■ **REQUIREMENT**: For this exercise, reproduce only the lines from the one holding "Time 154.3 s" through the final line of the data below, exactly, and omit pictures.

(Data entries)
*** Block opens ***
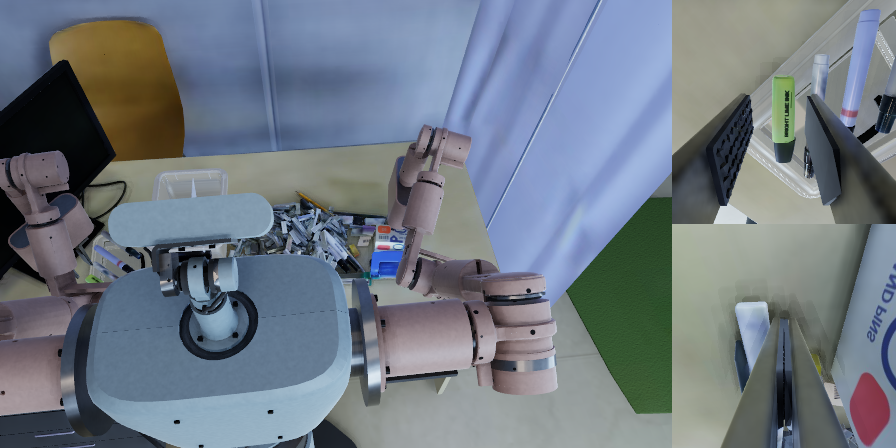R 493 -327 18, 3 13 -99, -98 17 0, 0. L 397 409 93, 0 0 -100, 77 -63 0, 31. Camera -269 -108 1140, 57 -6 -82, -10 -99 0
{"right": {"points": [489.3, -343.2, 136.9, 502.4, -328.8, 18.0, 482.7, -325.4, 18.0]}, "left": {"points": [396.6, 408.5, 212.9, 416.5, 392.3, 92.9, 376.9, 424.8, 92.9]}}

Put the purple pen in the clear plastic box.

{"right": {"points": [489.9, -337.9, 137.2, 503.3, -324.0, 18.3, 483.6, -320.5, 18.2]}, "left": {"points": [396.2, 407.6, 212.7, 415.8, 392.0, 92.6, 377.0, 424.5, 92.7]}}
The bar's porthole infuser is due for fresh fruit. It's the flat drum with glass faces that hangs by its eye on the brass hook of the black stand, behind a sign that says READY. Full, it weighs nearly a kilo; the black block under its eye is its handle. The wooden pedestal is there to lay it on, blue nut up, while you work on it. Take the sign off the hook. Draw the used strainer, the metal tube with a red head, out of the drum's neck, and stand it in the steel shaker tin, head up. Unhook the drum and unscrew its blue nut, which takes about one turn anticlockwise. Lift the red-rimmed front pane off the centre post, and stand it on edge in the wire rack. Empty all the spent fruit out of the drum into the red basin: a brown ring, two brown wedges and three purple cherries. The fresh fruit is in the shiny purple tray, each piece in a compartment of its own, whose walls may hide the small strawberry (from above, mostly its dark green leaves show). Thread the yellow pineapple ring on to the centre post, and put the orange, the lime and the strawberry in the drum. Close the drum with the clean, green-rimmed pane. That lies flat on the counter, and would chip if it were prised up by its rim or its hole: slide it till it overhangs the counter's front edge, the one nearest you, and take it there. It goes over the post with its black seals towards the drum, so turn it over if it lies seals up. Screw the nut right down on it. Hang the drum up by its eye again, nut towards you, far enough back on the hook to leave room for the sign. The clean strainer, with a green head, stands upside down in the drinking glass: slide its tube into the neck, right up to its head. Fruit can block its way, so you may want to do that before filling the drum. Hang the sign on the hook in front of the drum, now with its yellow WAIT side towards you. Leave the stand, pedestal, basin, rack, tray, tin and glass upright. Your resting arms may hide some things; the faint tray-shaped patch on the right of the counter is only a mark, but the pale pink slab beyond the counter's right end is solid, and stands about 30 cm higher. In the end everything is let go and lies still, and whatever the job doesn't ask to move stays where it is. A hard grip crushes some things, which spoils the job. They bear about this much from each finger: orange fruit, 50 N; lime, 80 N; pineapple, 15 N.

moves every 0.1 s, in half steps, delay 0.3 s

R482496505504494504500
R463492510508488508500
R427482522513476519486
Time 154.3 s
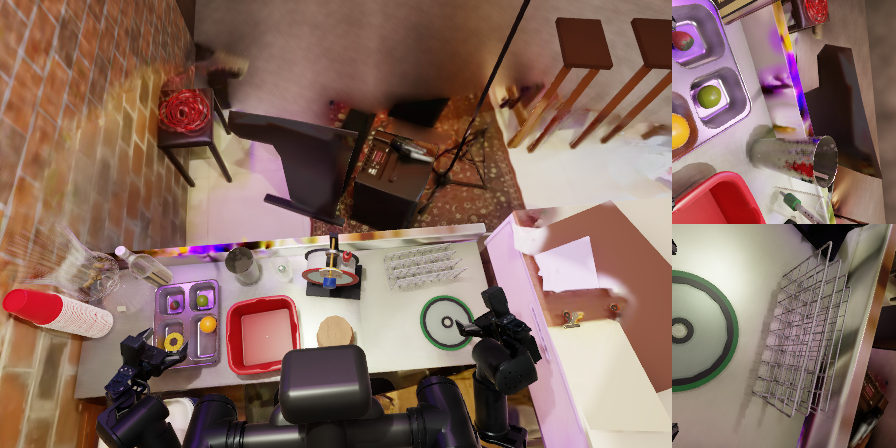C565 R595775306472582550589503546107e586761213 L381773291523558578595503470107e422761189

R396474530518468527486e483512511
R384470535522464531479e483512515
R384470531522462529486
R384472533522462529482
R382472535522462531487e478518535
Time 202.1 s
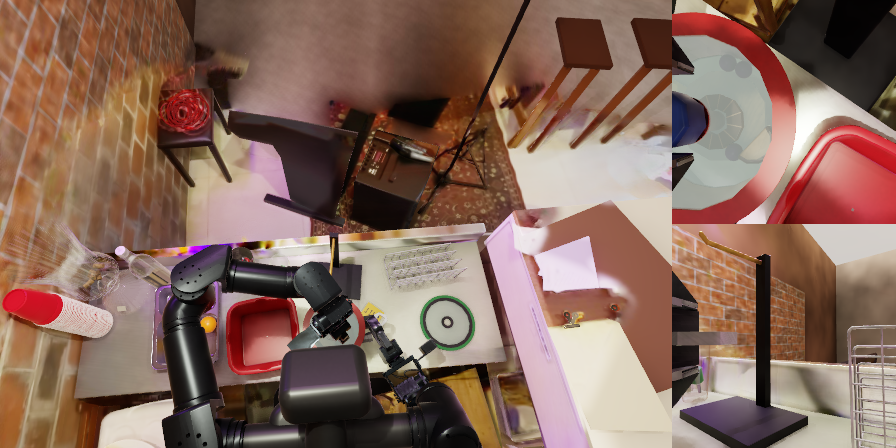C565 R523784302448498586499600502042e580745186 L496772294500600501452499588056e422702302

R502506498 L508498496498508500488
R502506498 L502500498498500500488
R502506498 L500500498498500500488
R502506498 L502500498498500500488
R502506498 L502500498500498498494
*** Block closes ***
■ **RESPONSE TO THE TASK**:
Time 154.3 s
C565 R595775306472582550589503546107e586761213 L381773291523558578595503470107e422761189

R396474530518468527486e483512511
R384470535522464531479e483512515
R384470531522462529486
R384472533522462529482
R382472535522462531487e478518535
Time 202.1 s
C565 R523784302448498586499600502042e580745186 L496772294500600501452499588056e422702302

R502506498 L508498496498508500488
R502506498 L502500498498500500488
R502506498 L500500498498500500488
R502506498 L502500498498500500488
R502506498 L502500498500498498494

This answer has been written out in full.